Nato sullo sfondo della cultura fiorentina tardotrecentesca, sollecitata dalla straordinaria fioritura pittorica del secolo - oltre che dalle spinte dell'umanesimo nascente - a meditare sui problemi teorici e tecnici connessi con la pratica artistica (dal Boccaccio al Sacchetti, a Filippo Villani), il trattato si dimostra uno dei più interessanti incunaboli della moderna critica d'arte. Il tributo all'enciclopedismo scolastico è pagato solo nelle movenze iniziali: anzitutto la partenza da Adamo ed Eva, e la concezione che le arti, come le scienze, derivino per "necessità" dal lavoro de primi uomini (la pittura sarebbe, di conseguenza, ars mechanica). L'antecedente più prossimo del Libro, nel genere della trattatistica d'arte, è l'opera del prete Teofilo (sec. XII), forse neppure nota al Cennini. Vi è, del resto, una sostanziale diversità nei presupposti e nelle finalità che perseguono i due autori, riconducibile ovviamente alle sollecitazioni di ben diverse civiltà culturali.
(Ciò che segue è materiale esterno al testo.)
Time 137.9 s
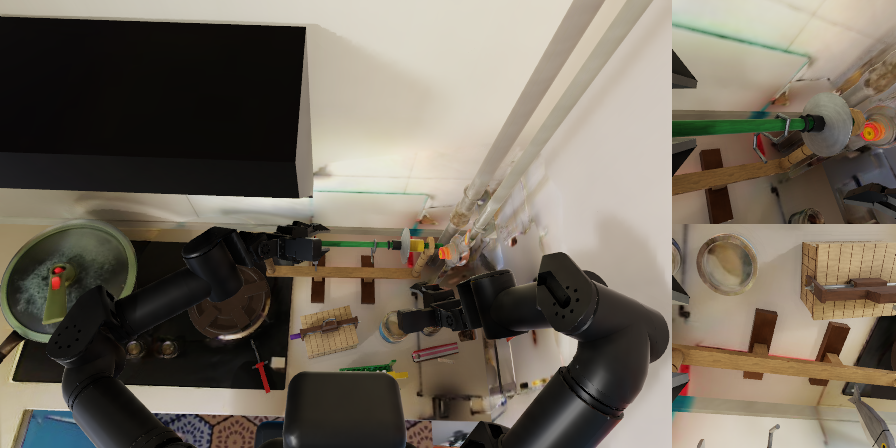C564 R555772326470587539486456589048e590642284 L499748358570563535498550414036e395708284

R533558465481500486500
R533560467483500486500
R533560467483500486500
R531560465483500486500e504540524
Teofilo non dimostrava alcun interesse per l'individualità artistica, attento unicamente alla funzione religiosa delle opere pittoriche; il C., consapevole umanisticamente che sono le tendenze naturali a condurre all'arte, vuole anzitutto insegnare a diventar pittore, secondo l'intuizione tutta rinascimentale che la fantasia creatrice debba essere sorretta da una consumata abilità tecnica. Dipingere per il C. è "avere fantasia e, operazione di mano di trovar cose non vedute (cacciandosi sotto ombra di naturali) e formar con la mano, dando a intendere quello che non è sia". È la consapevolezza dell'autonomia della forma artistica nel confronti del reale e del suo contenuto come contenuto di verità. La tendenza al disegno è per lui frutto di "amor naturale" e "animo gentile" (quest'epiteto inteso nella medesima accezione dello stil novo): ma essa va disciplinata, fin dalla primissima età, dalla guida di un maestro, verso cui l'allievo si disporrà in un rapporto di amore e soprattutto di obbedienza.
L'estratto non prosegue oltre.